Monsieur le président, monsieur le secrétaire d’État, mes chers collègues, nous sommes réunis aujourd’hui pour examiner la proposition de loi tendant à assurer la transparence financière et fiscale des entreprises à vocation internationale. En tant que membre de la délégation sénatoriale aux entreprises, je suis particulièrement heureuse de pouvoir m’exprimer sur ce texte.
Les conséquences de la crise financière et économique qui secoue notre économie de marché depuis 2008 ont conduit de nombreux États, dont ceux de l’Union européenne, à se saisir de la problématique de l’optimisation fiscale. C’est l’objet de la proposition de loi de notre collègue Éric Bocquet. Il faut dire que certains grands groupes, particulièrement bien organisés, ont fait de ce sujet un axe de développement majeur sur lequel repose leur bonne santé financière.

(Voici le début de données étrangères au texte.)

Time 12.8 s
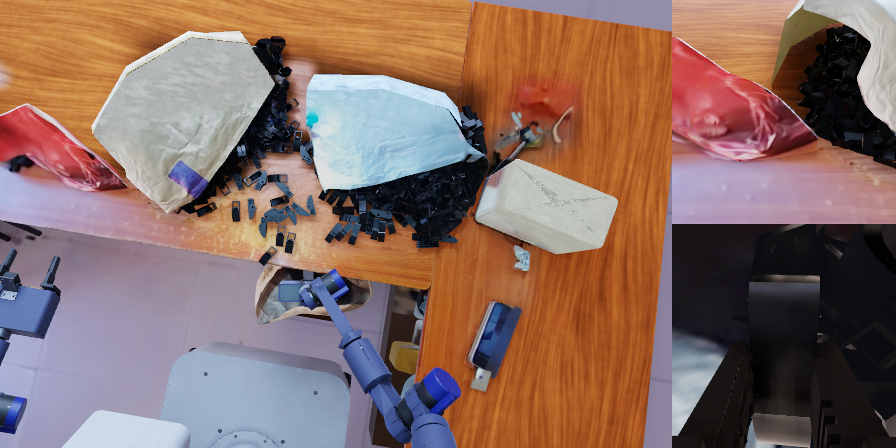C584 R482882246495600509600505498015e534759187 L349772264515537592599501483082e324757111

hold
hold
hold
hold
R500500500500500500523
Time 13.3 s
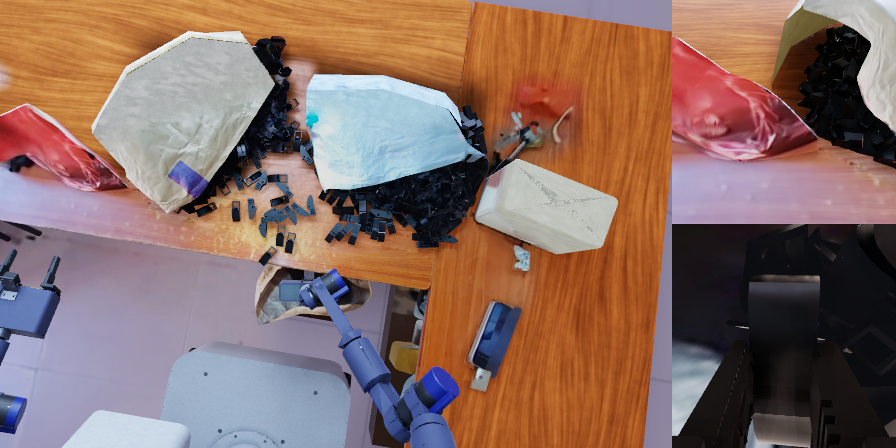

Entre optimisation fiscale et fraude fiscale, vous le savez, mes chers collègues, la frontière est ténue. Le rôle du législateur est donc d’éviter, autant que faire se peut, une trop grande perméabilité entre les deux. En effet, pour les artisans, pour les petites, voire les très petites entreprises françaises, l’optimisation fiscale n’est pas un sujet. Pour ces professionnels, il n’y a pas ou peu de juristes ou de services financiers en mesure de contourner habilement la législation en vigueur. Il est déjà tellement difficile pour les chefs d’entreprise d’être certains que leurs déclarations sont conformes aux règles, lesquelles sont modifiées dans chaque projet de loi de finances, que l’optimisation fiscale reste réservée aux seuls grands groupes.
Au fil des mois, des trimestres, des bilans, le poids des charges, qu’elles soient patronales ou salariales, est tel que, pour ces entrepreneurs, la seule question qui vaille est : « Combien de temps vais-je tenir ? » Il faut dire que les petites entreprises ne peuvent pas exercer de chantage à l’emploi, chaque structure ne comptant qu’un, deux ou trois salariés. Cela étant dit, mis bout à bout, ce tissu économique reste structurant pour nos territoires et son maintien est essentiel, notamment en zone rurale.

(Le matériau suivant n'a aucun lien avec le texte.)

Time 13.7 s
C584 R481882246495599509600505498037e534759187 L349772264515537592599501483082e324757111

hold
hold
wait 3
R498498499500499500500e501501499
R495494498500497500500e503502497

Dans le monde de l’artisanat, il n’existe pas de phénomène d’érosion de la base d’imposition ni de transfert des bénéfices vers d’autres États. C’est pourquoi nous ne pouvons que nous féliciter de l’augmentation des informations disponibles sur les bénéfices et les activités des multinationales, car cela devrait permettre un meilleur contrôle de l’administration fiscale et, par conséquent, une meilleure répartition de l’effort de contribution publique. Pour autant, serons-nous en mesure de corriger efficacement les pertes de recettes fiscales, dont le montant pour l’Union européenne oscille chaque année entre 50 milliards et 70 milliards d’euros ? L’accélération de la mondialisation, l’essor du secteur tertiaire, notamment du numérique, nous conduisent à nous interroger sur le principe de l’égalité devant l’impôt et sur sa territorialité.
À vouloir être exemplaire et laver plus blanc que blanc, ne risque-t-on pas d’être contre-productif ? L’évasion et la concurrence fiscales se jouant à l’échelle mondiale, la France ne doit pas vouloir être trop vertueuse, faute de quoi elle sera pénalisée. C’est alors dans d’autre pays que les multinationales choisiront d’implanter leurs activités.
La Commission européenne a récemment proposé une directive visant à lutter contre l’évasion fiscale, laquelle prévoit des mesures juridiquement contraignantes pour briser les mécanismes d’évasion fiscale. Elle a également élaboré une stratégie extérieure visant à renforcer la coopération avec les partenaires internationaux. C’est pourquoi l’établissement en France d’un seuil de 40 millions d’euros de chiffre d’affaires ferait considérablement augmenter le nombre d’entreprises concernées et pourrait, dans certains cas, exposer inutilement les entreprises à la concurrence et faire peser une menace sur l’emploi. Je tiens d’ailleurs à féliciter notre collègue Philippe Dominati, rapporteur, pour l’excellent travail de fond qu’il a réalisé sur un sujet qu’il connaît bien.
Enfin, comme vous le savez, il existe actuellement une incertitude juridique sur la constitutionnalité du dispositif national de publicité des déclarations.
Pour toutes ces raisons, je ne suis pas favorable à cette proposition de loi.